A review of laboratory and field testing of a new flow control device is presented in this paper. The device is designed specifically to limit steam breakthrough in thermal operations. For the past few years, four companies operating Steam Assisted Gravity Drainage (SAGD) facilities in Alberta's oil sands have come together to study downhole Flow Control Devices (FCDs) in a laboratory setting and to share field data of the application of such devices. Within this collaboration, a new device was designed to address the challenge specific to thermal operations, namely limiting steam breakthrough into production wells. Laboratory tests were undertaken to define the steam-limiting characteristics of this device under field representative SAGD conditions at full scale rates, temperatures and pressures.

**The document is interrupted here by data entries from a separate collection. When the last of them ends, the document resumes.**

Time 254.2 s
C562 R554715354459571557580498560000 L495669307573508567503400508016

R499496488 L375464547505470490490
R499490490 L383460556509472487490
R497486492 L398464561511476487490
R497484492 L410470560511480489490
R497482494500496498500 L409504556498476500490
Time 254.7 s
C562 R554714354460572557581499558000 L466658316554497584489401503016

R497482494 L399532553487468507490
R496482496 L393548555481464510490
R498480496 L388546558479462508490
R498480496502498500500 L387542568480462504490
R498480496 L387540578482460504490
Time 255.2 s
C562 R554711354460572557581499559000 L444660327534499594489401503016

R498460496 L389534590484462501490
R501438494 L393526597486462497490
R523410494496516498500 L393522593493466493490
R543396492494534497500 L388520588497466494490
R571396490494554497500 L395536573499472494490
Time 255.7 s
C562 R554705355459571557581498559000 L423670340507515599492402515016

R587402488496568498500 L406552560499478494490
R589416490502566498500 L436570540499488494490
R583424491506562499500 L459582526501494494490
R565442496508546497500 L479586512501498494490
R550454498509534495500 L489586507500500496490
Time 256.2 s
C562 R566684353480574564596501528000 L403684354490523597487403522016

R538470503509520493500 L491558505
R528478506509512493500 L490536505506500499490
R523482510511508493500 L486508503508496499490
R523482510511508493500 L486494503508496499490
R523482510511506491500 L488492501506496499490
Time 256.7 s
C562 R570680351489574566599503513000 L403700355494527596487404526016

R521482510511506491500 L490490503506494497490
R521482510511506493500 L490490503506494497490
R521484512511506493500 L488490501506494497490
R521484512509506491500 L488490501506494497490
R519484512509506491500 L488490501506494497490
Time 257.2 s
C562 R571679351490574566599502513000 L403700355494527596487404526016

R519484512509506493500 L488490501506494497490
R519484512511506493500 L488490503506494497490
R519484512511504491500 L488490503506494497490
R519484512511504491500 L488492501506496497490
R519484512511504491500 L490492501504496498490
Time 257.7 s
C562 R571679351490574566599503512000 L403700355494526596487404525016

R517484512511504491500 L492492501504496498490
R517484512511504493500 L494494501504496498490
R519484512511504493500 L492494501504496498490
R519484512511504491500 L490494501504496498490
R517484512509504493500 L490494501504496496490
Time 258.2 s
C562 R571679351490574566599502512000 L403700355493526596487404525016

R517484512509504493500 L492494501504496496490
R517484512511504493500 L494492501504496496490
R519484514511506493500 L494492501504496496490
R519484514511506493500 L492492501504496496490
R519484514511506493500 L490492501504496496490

Tests were performed with oil to gauge viscosity sensitivity, as well as with water and steam at various inflow rates, temperatures and steam qualities. Testing was also performed with Non-Condensable Gas (NCG) to help assess how methane production may affect performance under both low and high Gas Volume Fraction (GVF) conditions. Finally, three-phase erosion testing was performed using water, quartz and air, allowing a realistic, scalable assessment of the device's long-term reliability. Highlights from these tests are reported and compared to results from testing of conventional, commercially available devices. The new device has shown superior performance relative to other devices designed for non-thermal applications. Thus, it inhibits the influx of steam while allowing the flow of emulsion into a production well. Based on the results of laboratory testing, the device is currently being tested in field operations. Early indications are that the device is performing as expected. Preliminary field data are presented. Laboratory testing of thermal flow control devices is especially challenging and unique when compared with similar testing for conventional flow control devices. This becomes more evident when testing devices designed specifically to limit steam breakthrough. Furthermore, in thermal operations, the phase change potential that is inherent when operating near the saturation point of water opens new possibilities in the design of flow control devices. A successful, practical implementation of this phase change characteristic was achieved in a collaborative environment.